Desabrochó sus pantalones y cayeron al suelo. Sus calzoncillos estaban a punto de saltar por los aires. Aquella visión me perturbó. Me abalancé sobre ellos y comencé a besarle. Mi lengua luchaba por atravesar aquel pedazo de tela. Aquello no tenía nada que ver con lo que me había parecido intuir en los servicios del restaurante. Su miembro doblaba en tamaño al mío. Estaba erguido, mirándome a los ojos, apuntándome como un cohete. Estaba depilado.
Sujetó mi cabeza con sus manos mientras me decía cómemela. Me volví loco. Le masturbaba y besaba a la vez.

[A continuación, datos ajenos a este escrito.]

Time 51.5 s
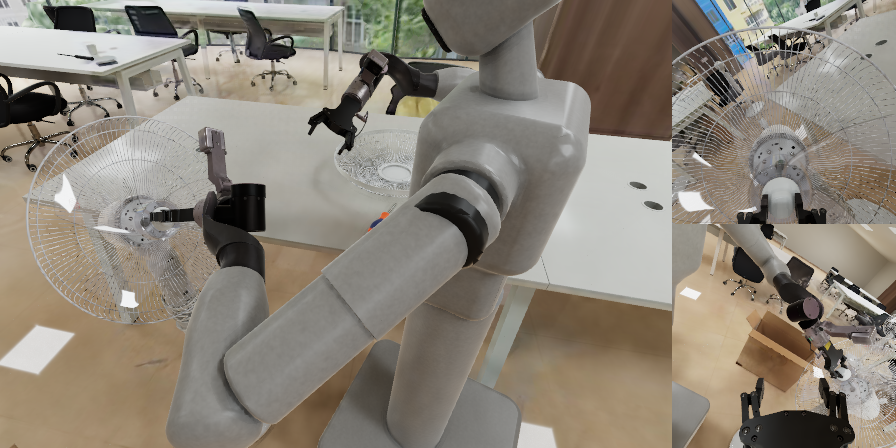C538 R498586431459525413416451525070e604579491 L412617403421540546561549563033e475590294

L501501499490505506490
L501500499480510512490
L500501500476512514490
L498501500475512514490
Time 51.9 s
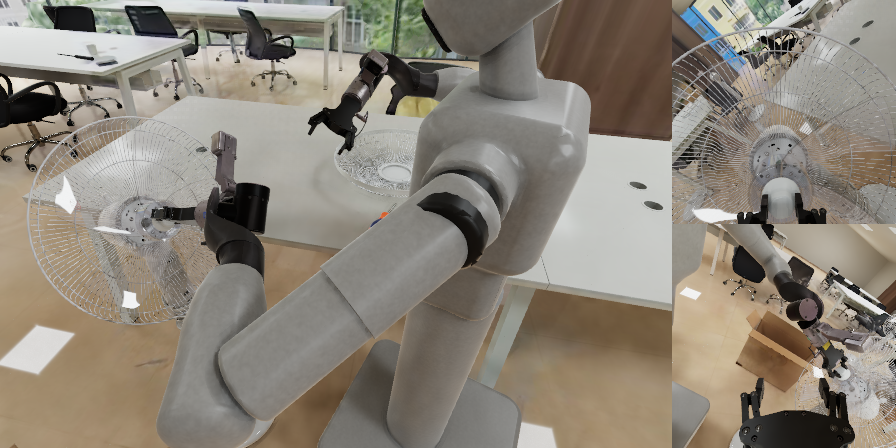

Sus testículos hinchados entraban y salían de mi boca. Su pene se restregaba por mi cara. Chupé y chupé con todas mis fuerzas. Cada gemido de placer era recibido como una orden para que siguiera, para que me superara. Quería verle estallar, quería beber su semen, quería sentirme como una puta. Me ordenó que me levantara, que me diera la vuelta. No entendía pero obedecía. Noté su polla a la entrada de mi culo. Era imposible que aquella estaca me penetrara. Tenía un grosor descomunal. No dijo nada, noté cómo comenzaba a empujar. Yo ardía.
Fue un dolor indescriptible pero yo le pedía más. Grité. Mi aullido debió escucharse en toda la discoteca. Me tapó la boca con su mano. Yo chupaba sus dedos. Aquello parecía retumbar. Félix follaba como un animal, los dos nos sentíamos dominados por aquella polla incandescente. Le sentía jadear tras mi nuca. Se quedó en silencio. Supe que se iba a correr. Me zafé de él y me lancé como un poseso sobre su miembro enrojecido. Estalló en mi cara, inundó mi boca. Me relamía. Había sangre entre mis piernas. Nos vestimos. No sabía cuánto el tiempo que había pasado. Lucía bailaba con Miguel y Félix no decía nada.